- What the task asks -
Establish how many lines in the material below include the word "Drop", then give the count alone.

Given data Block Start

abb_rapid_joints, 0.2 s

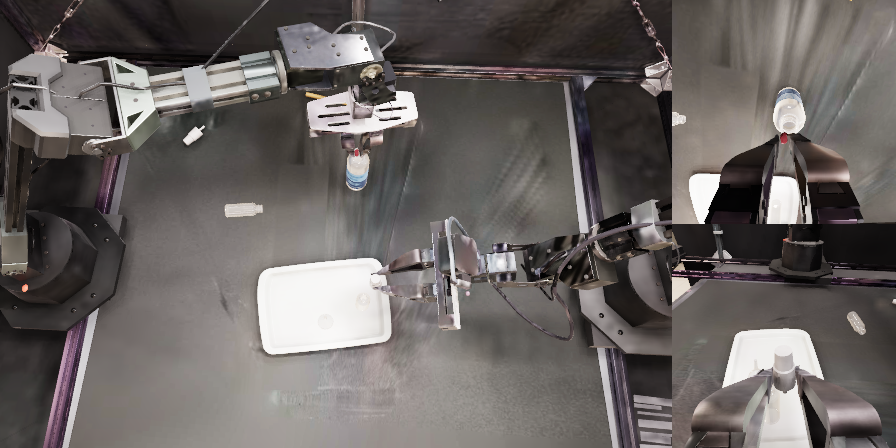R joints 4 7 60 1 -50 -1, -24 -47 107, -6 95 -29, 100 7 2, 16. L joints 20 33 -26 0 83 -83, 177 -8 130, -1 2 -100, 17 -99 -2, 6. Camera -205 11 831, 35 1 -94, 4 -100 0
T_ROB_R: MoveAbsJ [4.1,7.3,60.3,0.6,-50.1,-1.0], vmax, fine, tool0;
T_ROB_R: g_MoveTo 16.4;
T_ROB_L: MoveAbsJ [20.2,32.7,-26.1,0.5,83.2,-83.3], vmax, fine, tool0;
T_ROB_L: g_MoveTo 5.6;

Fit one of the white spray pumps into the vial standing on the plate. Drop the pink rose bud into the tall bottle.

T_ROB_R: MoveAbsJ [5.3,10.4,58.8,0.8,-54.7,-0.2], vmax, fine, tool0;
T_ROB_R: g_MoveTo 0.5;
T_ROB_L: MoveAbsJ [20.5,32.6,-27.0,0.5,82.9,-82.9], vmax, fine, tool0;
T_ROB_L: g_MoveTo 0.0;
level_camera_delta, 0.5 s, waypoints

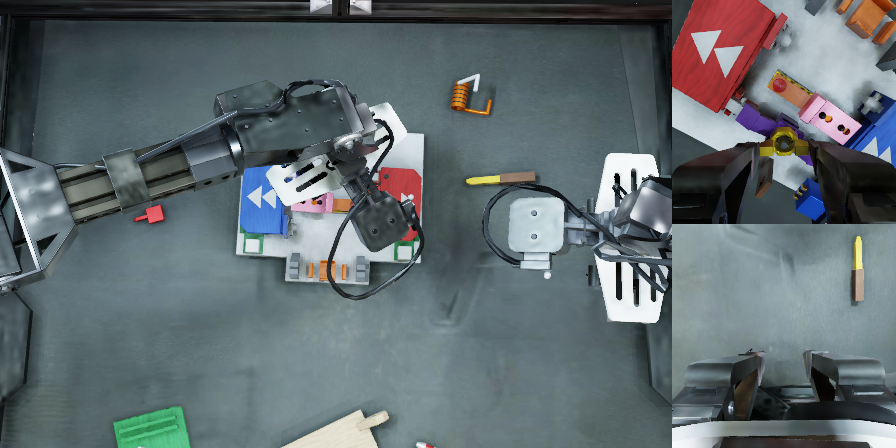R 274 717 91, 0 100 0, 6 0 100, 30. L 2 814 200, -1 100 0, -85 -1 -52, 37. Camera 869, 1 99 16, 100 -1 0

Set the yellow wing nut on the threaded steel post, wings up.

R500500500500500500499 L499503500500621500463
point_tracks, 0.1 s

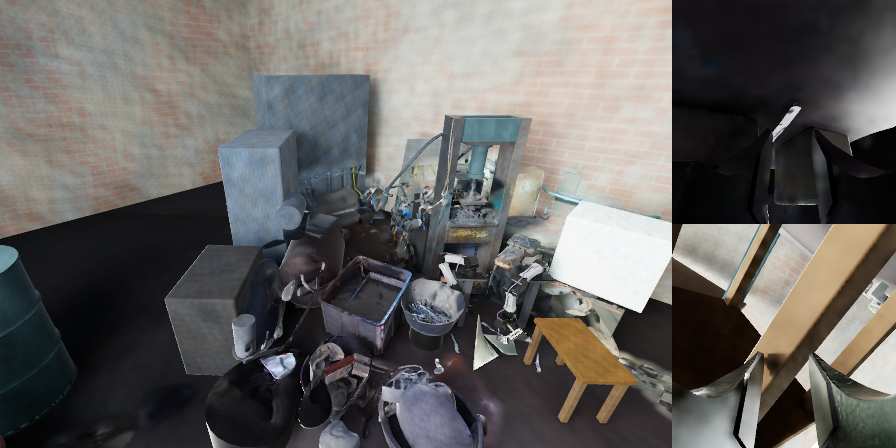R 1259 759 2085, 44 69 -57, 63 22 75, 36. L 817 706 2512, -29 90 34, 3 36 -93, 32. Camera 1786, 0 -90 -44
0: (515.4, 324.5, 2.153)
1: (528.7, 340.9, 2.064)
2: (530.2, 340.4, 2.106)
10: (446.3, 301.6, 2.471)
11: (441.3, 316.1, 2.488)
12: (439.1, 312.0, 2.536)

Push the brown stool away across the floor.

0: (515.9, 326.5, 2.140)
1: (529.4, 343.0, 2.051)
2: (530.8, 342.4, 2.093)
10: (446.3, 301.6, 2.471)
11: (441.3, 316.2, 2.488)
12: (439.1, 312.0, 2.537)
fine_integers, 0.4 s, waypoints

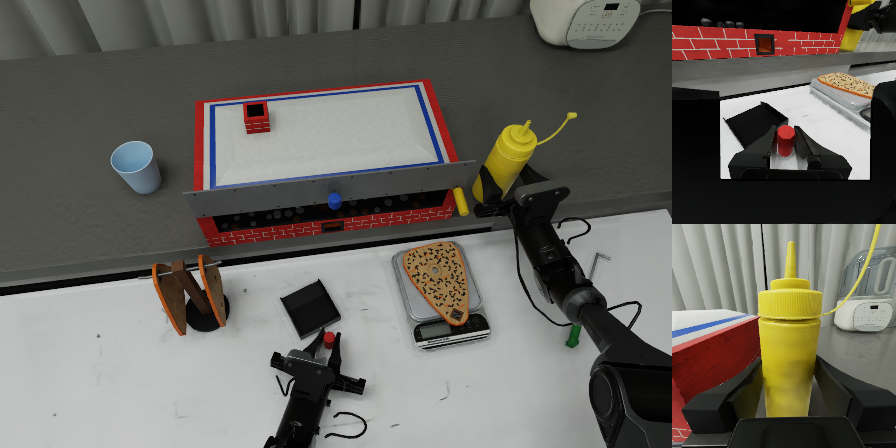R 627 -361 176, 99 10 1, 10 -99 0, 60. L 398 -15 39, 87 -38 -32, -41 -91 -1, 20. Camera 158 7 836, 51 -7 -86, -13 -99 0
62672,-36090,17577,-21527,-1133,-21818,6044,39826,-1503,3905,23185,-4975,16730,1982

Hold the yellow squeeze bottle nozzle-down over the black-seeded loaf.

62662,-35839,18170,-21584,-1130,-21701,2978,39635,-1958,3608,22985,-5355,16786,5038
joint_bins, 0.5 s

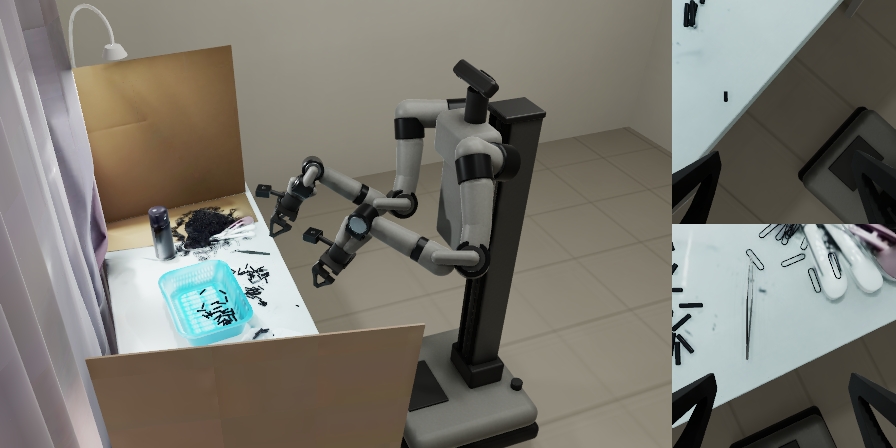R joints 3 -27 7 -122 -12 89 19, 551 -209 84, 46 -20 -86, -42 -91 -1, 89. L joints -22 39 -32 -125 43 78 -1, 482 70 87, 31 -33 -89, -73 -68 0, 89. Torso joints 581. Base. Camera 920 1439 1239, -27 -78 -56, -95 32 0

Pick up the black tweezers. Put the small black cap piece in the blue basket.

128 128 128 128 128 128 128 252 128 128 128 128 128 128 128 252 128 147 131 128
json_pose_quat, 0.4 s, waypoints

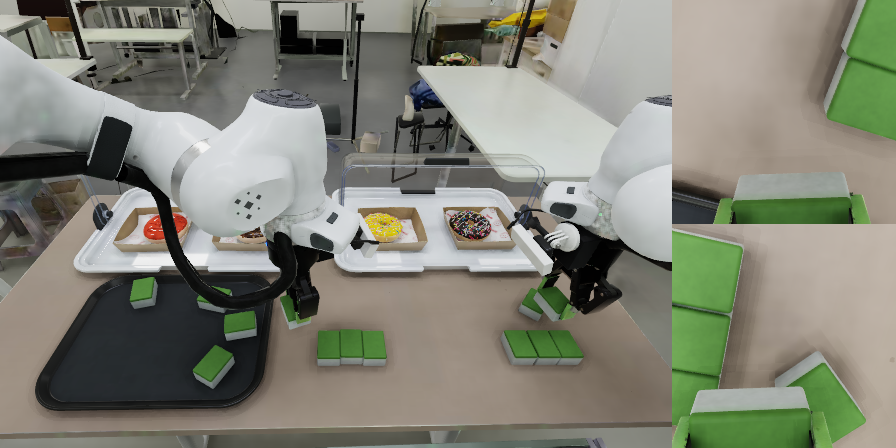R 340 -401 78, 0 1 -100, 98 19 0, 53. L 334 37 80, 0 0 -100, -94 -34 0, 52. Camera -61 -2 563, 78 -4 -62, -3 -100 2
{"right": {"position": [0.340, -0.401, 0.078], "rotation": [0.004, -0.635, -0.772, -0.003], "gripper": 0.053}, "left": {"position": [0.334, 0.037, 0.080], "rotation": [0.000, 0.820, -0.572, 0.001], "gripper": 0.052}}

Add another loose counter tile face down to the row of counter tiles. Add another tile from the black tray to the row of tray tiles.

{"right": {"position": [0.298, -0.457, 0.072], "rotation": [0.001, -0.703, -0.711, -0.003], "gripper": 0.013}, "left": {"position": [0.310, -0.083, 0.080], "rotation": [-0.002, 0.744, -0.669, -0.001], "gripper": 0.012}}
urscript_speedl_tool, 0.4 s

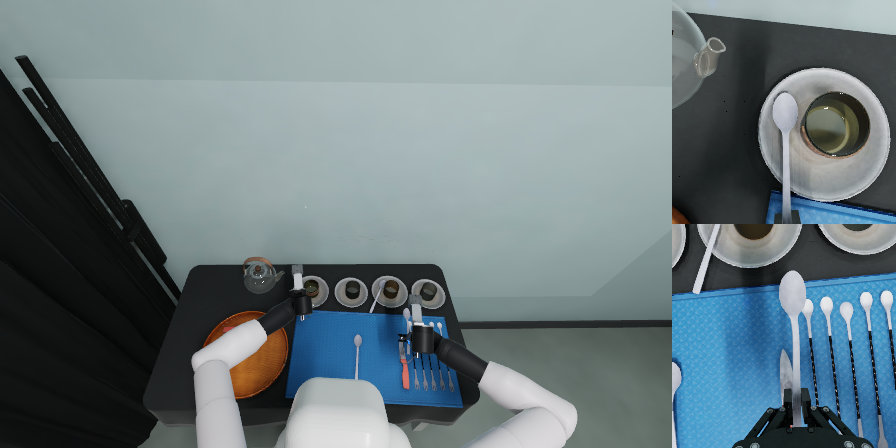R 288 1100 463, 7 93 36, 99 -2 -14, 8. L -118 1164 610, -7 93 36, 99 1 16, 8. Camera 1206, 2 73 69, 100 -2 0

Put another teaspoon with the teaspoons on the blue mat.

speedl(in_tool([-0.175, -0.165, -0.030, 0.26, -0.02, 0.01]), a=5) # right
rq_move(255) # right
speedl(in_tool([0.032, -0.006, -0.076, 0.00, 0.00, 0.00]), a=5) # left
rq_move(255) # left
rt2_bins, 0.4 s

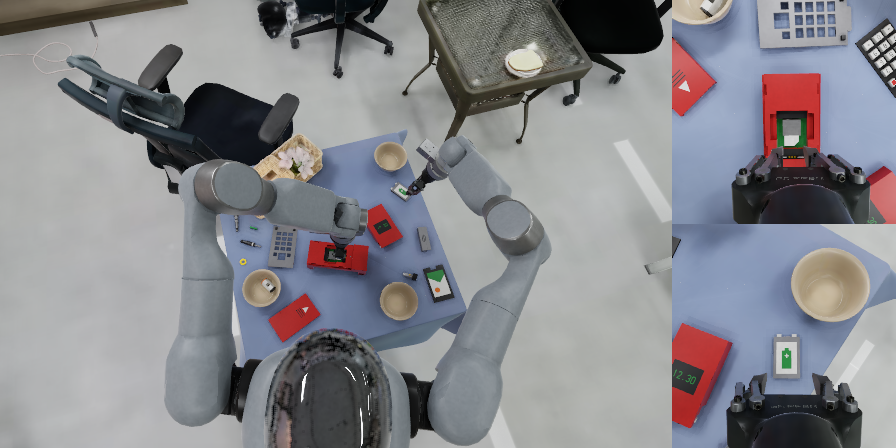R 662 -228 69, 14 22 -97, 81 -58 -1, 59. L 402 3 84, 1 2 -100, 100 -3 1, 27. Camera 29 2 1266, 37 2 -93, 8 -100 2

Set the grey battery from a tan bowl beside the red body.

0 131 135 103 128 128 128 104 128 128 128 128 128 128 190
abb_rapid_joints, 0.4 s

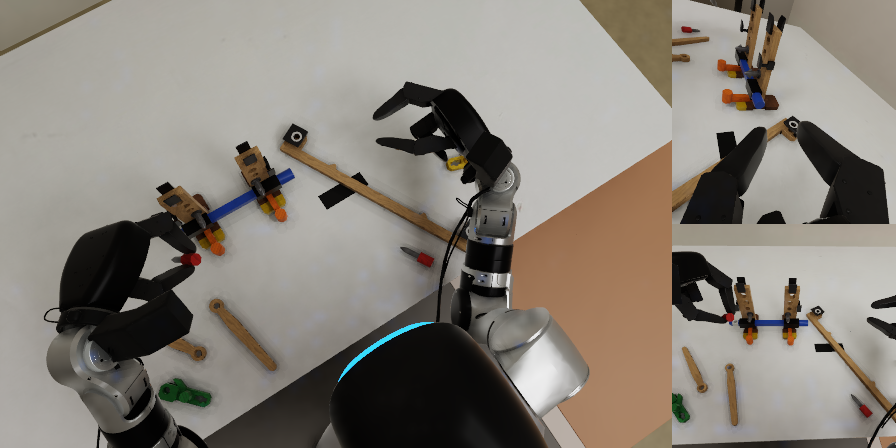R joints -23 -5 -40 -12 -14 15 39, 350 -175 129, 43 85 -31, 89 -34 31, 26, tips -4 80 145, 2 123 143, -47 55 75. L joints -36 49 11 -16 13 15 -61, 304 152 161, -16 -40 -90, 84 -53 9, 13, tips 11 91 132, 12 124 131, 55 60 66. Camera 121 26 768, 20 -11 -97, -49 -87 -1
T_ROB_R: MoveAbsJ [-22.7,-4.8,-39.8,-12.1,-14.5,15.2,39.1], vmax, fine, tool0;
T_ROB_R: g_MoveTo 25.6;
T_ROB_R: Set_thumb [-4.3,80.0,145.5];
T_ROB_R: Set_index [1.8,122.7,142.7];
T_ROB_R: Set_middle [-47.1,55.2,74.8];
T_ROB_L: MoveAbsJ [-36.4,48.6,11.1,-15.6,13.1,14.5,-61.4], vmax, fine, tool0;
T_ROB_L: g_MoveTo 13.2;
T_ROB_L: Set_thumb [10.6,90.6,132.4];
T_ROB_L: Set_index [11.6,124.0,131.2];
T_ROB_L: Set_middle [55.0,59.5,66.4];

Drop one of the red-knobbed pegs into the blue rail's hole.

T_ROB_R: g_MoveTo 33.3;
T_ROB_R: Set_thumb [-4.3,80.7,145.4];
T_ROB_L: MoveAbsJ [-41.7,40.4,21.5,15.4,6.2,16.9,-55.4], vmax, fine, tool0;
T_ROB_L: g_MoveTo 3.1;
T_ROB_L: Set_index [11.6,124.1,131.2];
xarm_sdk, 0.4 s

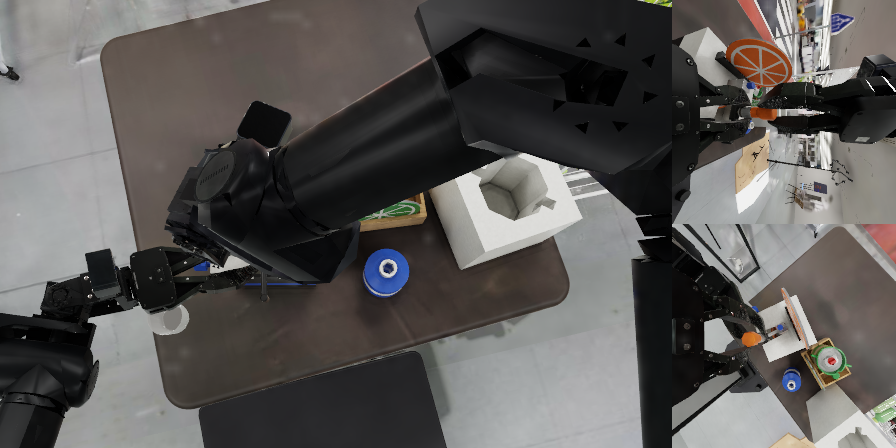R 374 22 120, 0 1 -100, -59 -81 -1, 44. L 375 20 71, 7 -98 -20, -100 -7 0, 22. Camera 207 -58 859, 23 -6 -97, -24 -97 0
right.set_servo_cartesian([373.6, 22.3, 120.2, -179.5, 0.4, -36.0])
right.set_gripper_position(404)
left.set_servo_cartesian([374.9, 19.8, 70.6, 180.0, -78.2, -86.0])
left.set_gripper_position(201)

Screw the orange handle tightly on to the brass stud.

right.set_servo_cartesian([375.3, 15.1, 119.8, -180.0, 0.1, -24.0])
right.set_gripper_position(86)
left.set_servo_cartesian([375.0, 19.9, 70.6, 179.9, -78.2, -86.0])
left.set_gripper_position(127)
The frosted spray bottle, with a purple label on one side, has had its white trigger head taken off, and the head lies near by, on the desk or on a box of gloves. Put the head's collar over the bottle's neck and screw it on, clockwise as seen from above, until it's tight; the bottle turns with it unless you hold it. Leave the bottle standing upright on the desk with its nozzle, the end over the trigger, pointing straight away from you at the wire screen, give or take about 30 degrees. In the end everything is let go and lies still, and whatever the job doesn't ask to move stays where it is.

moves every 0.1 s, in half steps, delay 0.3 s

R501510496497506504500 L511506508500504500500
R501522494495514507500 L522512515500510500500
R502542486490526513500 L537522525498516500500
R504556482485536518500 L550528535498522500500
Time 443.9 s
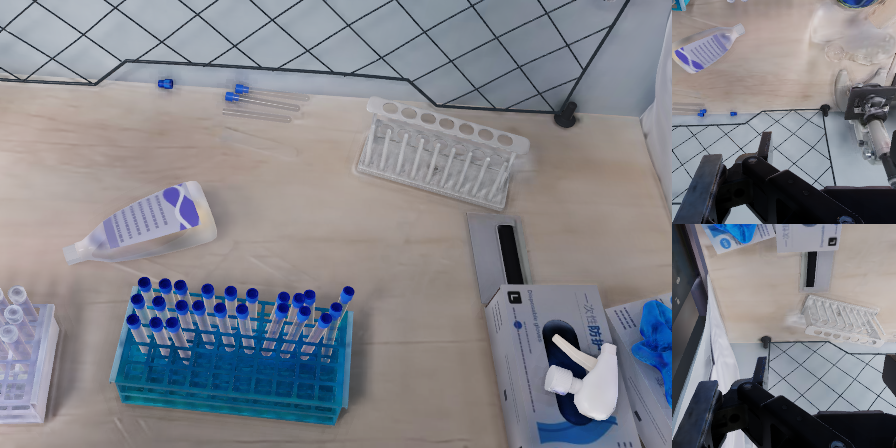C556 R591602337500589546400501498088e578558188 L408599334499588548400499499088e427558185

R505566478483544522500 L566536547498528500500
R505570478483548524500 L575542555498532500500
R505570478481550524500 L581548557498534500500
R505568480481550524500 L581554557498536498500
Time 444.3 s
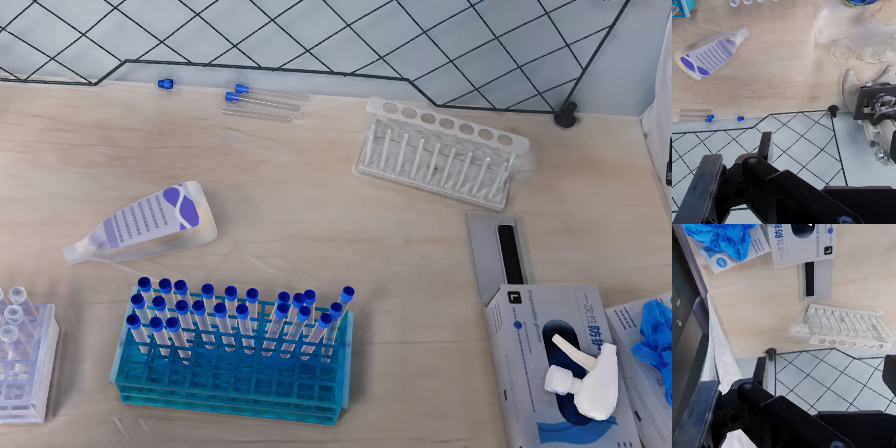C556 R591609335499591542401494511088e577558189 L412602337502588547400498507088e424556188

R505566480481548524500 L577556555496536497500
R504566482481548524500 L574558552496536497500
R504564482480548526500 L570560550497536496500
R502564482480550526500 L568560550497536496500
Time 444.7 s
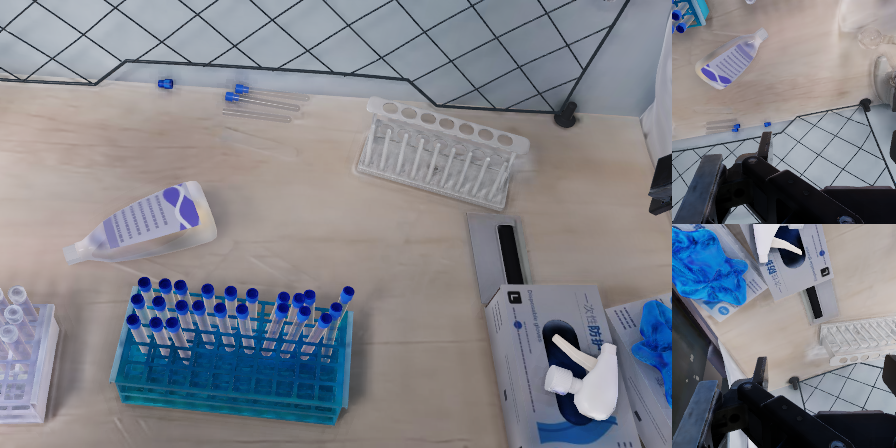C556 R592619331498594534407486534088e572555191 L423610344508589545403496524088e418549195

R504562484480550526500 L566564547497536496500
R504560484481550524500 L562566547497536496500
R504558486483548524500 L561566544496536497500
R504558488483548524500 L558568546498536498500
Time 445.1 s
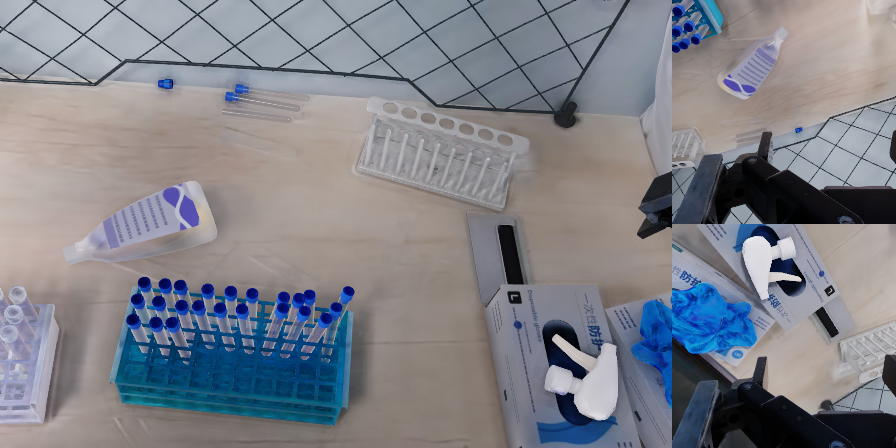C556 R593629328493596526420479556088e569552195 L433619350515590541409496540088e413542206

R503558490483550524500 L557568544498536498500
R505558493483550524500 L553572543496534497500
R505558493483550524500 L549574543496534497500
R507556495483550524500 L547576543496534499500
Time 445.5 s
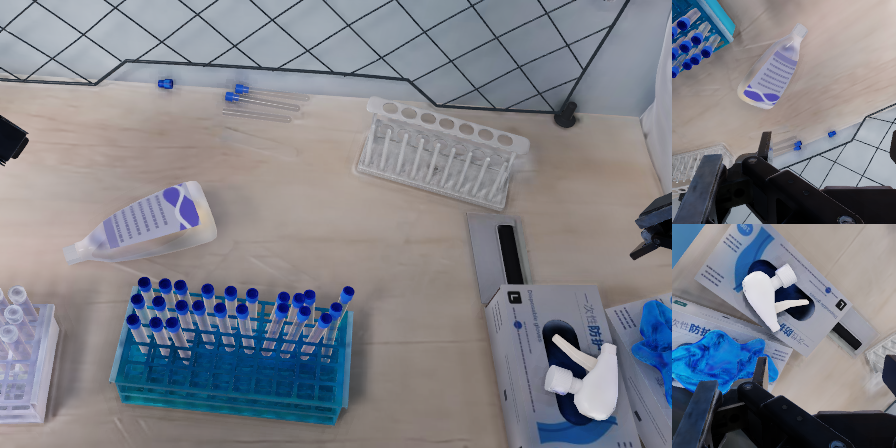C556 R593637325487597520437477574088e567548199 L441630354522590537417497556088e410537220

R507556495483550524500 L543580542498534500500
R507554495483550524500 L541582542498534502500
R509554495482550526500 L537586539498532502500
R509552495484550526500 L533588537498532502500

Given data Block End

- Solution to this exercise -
2